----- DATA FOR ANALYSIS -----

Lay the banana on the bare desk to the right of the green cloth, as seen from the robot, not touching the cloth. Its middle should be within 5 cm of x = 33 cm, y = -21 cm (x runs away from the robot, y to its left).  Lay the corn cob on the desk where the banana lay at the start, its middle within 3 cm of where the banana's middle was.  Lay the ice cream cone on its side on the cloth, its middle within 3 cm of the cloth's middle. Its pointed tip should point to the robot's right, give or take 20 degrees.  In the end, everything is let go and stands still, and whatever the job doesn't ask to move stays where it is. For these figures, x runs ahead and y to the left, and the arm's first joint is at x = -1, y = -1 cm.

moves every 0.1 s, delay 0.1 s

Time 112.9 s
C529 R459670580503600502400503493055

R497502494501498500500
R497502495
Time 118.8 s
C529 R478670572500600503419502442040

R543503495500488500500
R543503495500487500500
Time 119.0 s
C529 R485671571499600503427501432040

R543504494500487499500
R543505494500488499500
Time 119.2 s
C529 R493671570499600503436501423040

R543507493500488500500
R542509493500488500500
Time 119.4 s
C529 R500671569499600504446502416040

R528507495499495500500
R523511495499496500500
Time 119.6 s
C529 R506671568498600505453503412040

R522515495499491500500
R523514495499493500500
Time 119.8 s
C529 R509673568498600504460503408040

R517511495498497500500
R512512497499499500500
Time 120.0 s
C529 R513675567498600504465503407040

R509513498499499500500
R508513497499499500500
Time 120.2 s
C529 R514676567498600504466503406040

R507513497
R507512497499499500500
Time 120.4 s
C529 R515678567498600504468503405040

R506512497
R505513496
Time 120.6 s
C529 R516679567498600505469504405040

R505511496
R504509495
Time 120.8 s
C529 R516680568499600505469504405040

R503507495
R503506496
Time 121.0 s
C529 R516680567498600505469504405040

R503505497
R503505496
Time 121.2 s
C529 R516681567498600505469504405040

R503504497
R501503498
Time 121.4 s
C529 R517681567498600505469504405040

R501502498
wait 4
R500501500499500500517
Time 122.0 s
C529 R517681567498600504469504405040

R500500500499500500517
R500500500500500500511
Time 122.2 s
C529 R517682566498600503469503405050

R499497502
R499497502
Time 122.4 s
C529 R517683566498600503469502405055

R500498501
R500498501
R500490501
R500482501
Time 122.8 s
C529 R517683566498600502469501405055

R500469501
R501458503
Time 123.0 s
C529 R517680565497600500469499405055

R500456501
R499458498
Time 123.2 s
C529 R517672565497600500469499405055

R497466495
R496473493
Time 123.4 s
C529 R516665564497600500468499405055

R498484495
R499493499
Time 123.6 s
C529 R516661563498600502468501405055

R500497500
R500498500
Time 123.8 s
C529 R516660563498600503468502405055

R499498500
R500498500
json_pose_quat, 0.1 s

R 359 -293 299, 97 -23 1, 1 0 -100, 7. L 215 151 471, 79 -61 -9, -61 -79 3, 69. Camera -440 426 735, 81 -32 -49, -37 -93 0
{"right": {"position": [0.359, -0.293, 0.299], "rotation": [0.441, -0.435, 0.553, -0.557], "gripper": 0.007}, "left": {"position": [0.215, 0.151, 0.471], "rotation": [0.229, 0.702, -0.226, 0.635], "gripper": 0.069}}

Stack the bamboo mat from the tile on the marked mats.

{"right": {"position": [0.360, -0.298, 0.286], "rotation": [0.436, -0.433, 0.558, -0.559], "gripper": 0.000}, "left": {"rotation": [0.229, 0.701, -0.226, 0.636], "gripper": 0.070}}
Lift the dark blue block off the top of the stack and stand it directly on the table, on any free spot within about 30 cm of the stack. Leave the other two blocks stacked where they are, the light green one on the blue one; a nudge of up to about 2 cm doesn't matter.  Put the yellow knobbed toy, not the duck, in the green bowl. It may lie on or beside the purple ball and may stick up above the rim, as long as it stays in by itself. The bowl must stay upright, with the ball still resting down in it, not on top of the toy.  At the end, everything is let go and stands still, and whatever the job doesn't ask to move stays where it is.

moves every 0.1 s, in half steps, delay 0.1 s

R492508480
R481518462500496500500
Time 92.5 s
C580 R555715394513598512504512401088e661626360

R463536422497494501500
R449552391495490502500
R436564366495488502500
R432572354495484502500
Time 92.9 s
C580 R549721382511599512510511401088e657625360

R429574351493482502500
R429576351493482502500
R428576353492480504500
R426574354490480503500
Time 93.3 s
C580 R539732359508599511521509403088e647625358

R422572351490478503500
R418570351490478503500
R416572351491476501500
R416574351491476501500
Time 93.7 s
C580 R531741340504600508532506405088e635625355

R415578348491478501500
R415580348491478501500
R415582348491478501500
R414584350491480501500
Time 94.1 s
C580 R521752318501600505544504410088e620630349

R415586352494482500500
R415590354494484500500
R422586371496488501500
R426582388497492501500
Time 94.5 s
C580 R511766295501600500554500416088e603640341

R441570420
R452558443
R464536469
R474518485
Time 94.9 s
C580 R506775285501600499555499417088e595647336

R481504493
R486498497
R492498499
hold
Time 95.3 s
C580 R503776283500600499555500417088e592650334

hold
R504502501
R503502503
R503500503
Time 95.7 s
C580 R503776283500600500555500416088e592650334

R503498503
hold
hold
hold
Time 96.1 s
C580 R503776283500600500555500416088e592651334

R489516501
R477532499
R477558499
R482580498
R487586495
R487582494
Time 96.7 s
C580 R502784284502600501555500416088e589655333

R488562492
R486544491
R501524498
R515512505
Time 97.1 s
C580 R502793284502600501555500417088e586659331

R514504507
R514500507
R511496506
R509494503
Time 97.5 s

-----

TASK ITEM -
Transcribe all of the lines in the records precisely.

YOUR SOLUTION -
Lay the banana on the bare desk to the right of the green cloth, as seen from the robot, not touching the cloth. Its middle should be within 5 cm of x = 33 cm, y = -21 cm (x runs away from the robot, y to its left).  Lay the corn cob on the desk where the banana lay at the start, its middle within 3 cm of where the banana's middle was.  Lay the ice cream cone on its side on the cloth, its middle within 3 cm of the cloth's middle. Its pointed tip should point to the robot's right, give or take 20 degrees.  In the end, everything is let go and stands still, and whatever the job doesn't ask to move stays where it is. For these figures, x runs ahead and y to the left, and the arm's first joint is at x = -1, y = -1 cm.

moves every 0.1 s, delay 0.1 s

Time 112.9 s
C529 R459670580503600502400503493055

R497502494501498500500
R497502495
Time 118.8 s
C529 R478670572500600503419502442040

R543503495500488500500
R543503495500487500500
Time 119.0 s
C529 R485671571499600503427501432040

R543504494500487499500
R543505494500488499500
Time 119.2 s
C529 R493671570499600503436501423040

R543507493500488500500
R542509493500488500500
Time 119.4 s
C529 R500671569499600504446502416040

R528507495499495500500
R523511495499496500500
Time 119.6 s
C529 R506671568498600505453503412040

R522515495499491500500
R523514495499493500500
Time 119.8 s
C529 R509673568498600504460503408040

R517511495498497500500
R512512497499499500500
Time 120.0 s
C529 R513675567498600504465503407040

R509513498499499500500
R508513497499499500500
Time 120.2 s
C529 R514676567498600504466503406040

R507513497
R507512497499499500500
Time 120.4 s
C529 R515678567498600504468503405040

R506512497
R505513496
Time 120.6 s
C529 R516679567498600505469504405040

R505511496
R504509495
Time 120.8 s
C529 R516680568499600505469504405040

R503507495
R503506496
Time 121.0 s
C529 R516680567498600505469504405040

R503505497
R503505496
Time 121.2 s
C529 R516681567498600505469504405040

R503504497
R501503498
Time 121.4 s
C529 R517681567498600505469504405040

R501502498
wait 4
R500501500499500500517
Time 122.0 s
C529 R517681567498600504469504405040

R500500500499500500517
R500500500500500500511
Time 122.2 s
C529 R517682566498600503469503405050

R499497502
R499497502
Time 122.4 s
C529 R517683566498600503469502405055

R500498501
R500498501
R500490501
R500482501
Time 122.8 s
C529 R517683566498600502469501405055

R500469501
R501458503
Time 123.0 s
C529 R517680565497600500469499405055

R500456501
R499458498
Time 123.2 s
C529 R517672565497600500469499405055

R497466495
R496473493
Time 123.4 s
C529 R516665564497600500468499405055

R498484495
R499493499
Time 123.6 s
C529 R516661563498600502468501405055

R500497500
R500498500
Time 123.8 s
C529 R516660563498600503468502405055

R499498500
R500498500
json_pose_quat, 0.1 s

R 359 -293 299, 97 -23 1, 1 0 -100, 7. L 215 151 471, 79 -61 -9, -61 -79 3, 69. Camera -440 426 735, 81 -32 -49, -37 -93 0
{"right": {"position": [0.359, -0.293, 0.299], "rotation": [0.441, -0.435, 0.553, -0.557], "gripper": 0.007}, "left": {"position": [0.215, 0.151, 0.471], "rotation": [0.229, 0.702, -0.226, 0.635], "gripper": 0.069}}

Stack the bamboo mat from the tile on the marked mats.

{"right": {"position": [0.360, -0.298, 0.286], "rotation": [0.436, -0.433, 0.558, -0.559], "gripper": 0.000}, "left": {"rotation": [0.229, 0.701, -0.226, 0.636], "gripper": 0.070}}
Lift the dark blue block off the top of the stack and stand it directly on the table, on any free spot within about 30 cm of the stack. Leave the other two blocks stacked where they are, the light green one on the blue one; a nudge of up to about 2 cm doesn't matter.  Put the yellow knobbed toy, not the duck, in the green bowl. It may lie on or beside the purple ball and may stick up above the rim, as long as it stays in by itself. The bowl must stay upright, with the ball still resting down in it, not on top of the toy.  At the end, everything is let go and stands still, and whatever the job doesn't ask to move stays where it is.

moves every 0.1 s, in half steps, delay 0.1 s

R492508480
R481518462500496500500
Time 92.5 s
C580 R555715394513598512504512401088e661626360

R463536422497494501500
R449552391495490502500
R436564366495488502500
R432572354495484502500
Time 92.9 s
C580 R549721382511599512510511401088e657625360

R429574351493482502500
R429576351493482502500
R428576353492480504500
R426574354490480503500
Time 93.3 s
C580 R539732359508599511521509403088e647625358

R422572351490478503500
R418570351490478503500
R416572351491476501500
R416574351491476501500
Time 93.7 s
C580 R531741340504600508532506405088e635625355

R415578348491478501500
R415580348491478501500
R415582348491478501500
R414584350491480501500
Time 94.1 s
C580 R521752318501600505544504410088e620630349

R415586352494482500500
R415590354494484500500
R422586371496488501500
R426582388497492501500
Time 94.5 s
C580 R511766295501600500554500416088e603640341

R441570420
R452558443
R464536469
R474518485
Time 94.9 s
C580 R506775285501600499555499417088e595647336

R481504493
R486498497
R492498499
hold
Time 95.3 s
C580 R503776283500600499555500417088e592650334

hold
R504502501
R503502503
R503500503
Time 95.7 s
C580 R503776283500600500555500416088e592650334

R503498503
hold
hold
hold
Time 96.1 s
C580 R503776283500600500555500416088e592651334

R489516501
R477532499
R477558499
R482580498
R487586495
R487582494
Time 96.7 s
C580 R502784284502600501555500416088e589655333

R488562492
R486544491
R501524498
R515512505
Time 97.1 s
C580 R502793284502600501555500417088e586659331

R514504507
R514500507
R511496506
R509494503
Time 97.5 s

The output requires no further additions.